Lorna Simpson: In The Studio. | Video by Hauser & Wirth
OVER THE PAST FIVE YEARS OR SO, Lorna Simpson has transformed her practice. An accomplished conceptual photographer, she is now a formidable painter, who is newly expressing herself through sculpture. Since the mid-1980s, Brooklyn-based Simpson has challenged conventional notions of gender, identity, history, and memory. She continues to explore the same themes in new mediums.
Her fresh direction is fully realized in her latest exhibition, her first solo show with Hauser & Wirth gallery. The London presentation showcases a new body of work—paintings, photographic collages and sculptures.

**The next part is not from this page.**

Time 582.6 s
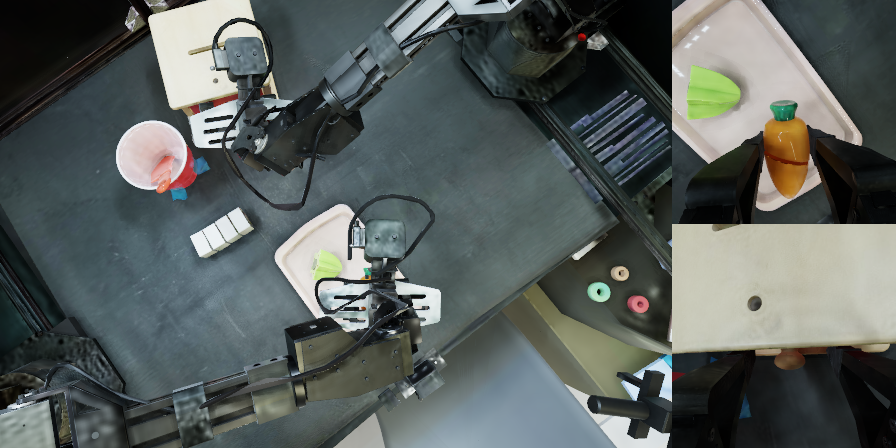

Combining silkscreen, acrylic, and collage, Simpson’s large-scale paintings are dominated by plumes of deep blues and charcoals grays. Referencing storm elements and natural phenomena, the images are metaphors for instability and lack of control and the power of perseverance and change. A series of collages made with images sourced from newspaper archives and Ebony and Jet magazines consider female representation, imagining women in absurd juxtapositions with deer heads, flames, and architectural elements. Composed of glass blocks and piles of the vintage magazines, her precariously stacked sculptures comment on ways of looking and seeing, providing varying perspectives, a lens through which to view the past and give context to contemporary culture.
Combining silkscreen, acrylic, and collage, Simpson’s large-scale paintings are dominated by plumes of deep blues and charcoals grays. Referencing storm elements and natural phenomena, the images are metaphors for instability and lack of control and the power of perseverance and change.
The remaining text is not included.